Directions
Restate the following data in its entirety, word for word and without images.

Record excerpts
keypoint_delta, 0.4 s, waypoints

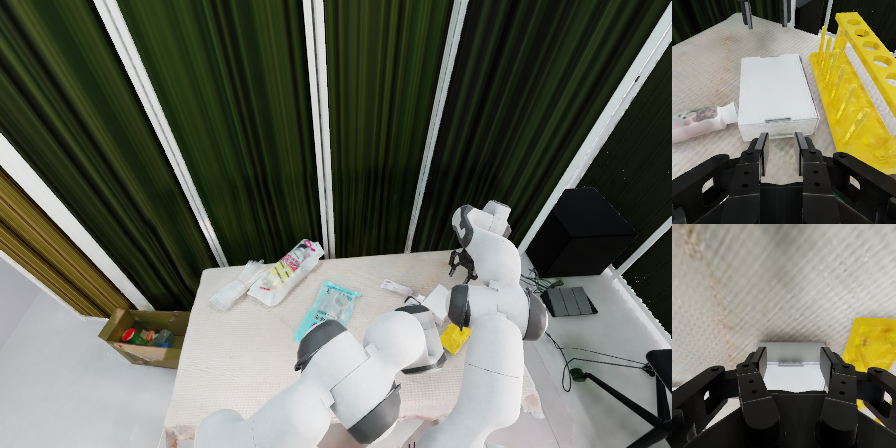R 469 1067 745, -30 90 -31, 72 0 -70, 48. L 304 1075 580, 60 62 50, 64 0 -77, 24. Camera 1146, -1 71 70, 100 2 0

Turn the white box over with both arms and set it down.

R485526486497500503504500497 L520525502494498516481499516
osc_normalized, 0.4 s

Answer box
keypoint_delta, 0.4 s, waypoints

R 469 1067 745, -30 90 -31, 72 0 -70, 48. L 304 1075 580, 60 62 50, 64 0 -77, 24. Camera 1146, -1 71 70, 100 2 0

Turn the white box over with both arms and set it down.

R485526486497500503504500497 L520525502494498516481499516
osc_normalized, 0.4 s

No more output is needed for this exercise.